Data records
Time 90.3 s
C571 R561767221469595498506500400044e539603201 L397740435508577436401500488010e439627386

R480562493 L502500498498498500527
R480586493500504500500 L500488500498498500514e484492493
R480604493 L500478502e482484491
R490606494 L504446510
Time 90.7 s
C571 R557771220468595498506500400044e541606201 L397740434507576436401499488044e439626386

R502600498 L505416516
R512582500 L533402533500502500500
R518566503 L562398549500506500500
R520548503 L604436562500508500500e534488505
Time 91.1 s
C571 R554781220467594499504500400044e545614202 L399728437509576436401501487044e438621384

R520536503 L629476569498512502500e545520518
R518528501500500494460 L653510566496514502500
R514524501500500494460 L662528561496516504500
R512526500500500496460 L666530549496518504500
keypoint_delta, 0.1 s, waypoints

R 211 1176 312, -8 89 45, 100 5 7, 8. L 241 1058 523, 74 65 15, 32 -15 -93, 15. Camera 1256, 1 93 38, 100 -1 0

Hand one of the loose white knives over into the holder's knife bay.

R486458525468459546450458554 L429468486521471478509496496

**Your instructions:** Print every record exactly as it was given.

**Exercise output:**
Time 90.3 s
C571 R561767221469595498506500400044e539603201 L397740435508577436401500488010e439627386

R480562493 L502500498498498500527
R480586493500504500500 L500488500498498500514e484492493
R480604493 L500478502e482484491
R490606494 L504446510
Time 90.7 s
C571 R557771220468595498506500400044e541606201 L397740434507576436401499488044e439626386

R502600498 L505416516
R512582500 L533402533500502500500
R518566503 L562398549500506500500
R520548503 L604436562500508500500e534488505
Time 91.1 s
C571 R554781220467594499504500400044e545614202 L399728437509576436401501487044e438621384

R520536503 L629476569498512502500e545520518
R518528501500500494460 L653510566496514502500
R514524501500500494460 L662528561496516504500
R512526500500500496460 L666530549496518504500
keypoint_delta, 0.1 s, waypoints

R 211 1176 312, -8 89 45, 100 5 7, 8. L 241 1058 523, 74 65 15, 32 -15 -93, 15. Camera 1256, 1 93 38, 100 -1 0

Hand one of the loose white knives over into the holder's knife bay.

R486458525468459546450458554 L429468486521471478509496496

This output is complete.